There are some things I know well enough about myself to avoid. Baking cupcakes for instance. I know it's only 'safe' to make them when I have a place to give 'em away. So I only make them on Thursdays knowing full well I can get at least 7 of them out of the house the next day without actually eating them myself. I meet some friends every Friday and I use them as cupcake guinea pigs. Yes, I'm still left to contend with 5 but it's better than 12.
I also know that my all-time biggest weakness in the 'don't eat that you dope' category are potato chips. Plain old ordinary Lays potato chips. It's true: you can't eat just one. Well I certainly can't. So I don't buy them. Except sometimes... that potato chip crack dealer on the corner will waylay me and I find myself shocked to be in possession of an all to delectable bag of potato-y goodness.
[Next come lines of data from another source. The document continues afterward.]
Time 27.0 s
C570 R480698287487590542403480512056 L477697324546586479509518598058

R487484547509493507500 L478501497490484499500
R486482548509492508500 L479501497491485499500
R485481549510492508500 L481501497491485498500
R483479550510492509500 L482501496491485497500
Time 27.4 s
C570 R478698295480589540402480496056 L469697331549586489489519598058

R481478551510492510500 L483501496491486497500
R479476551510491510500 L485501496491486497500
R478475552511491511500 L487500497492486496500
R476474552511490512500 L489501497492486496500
It is at that point that I call on the assistance of my faithful furries. Lays potato chips seem to be crack to them as well. Basil is insistent about getting some - Nick will just poke a paw into the bag, or actually try to pull them out of my hand. I'm SURE he does it to save me from the ravages of grease and starch. Yeah. Right.
I know they aren't the best things for the boys, any more than they are for me, but every now and then my genetics win out - I'm doubly doomed you see. Irish and Polish? How the hell am I supposed to deflect the genetic imperative that says EAT POTATOES? I mean, c'mon. Seriously. And when I'm eating them, so are the critters.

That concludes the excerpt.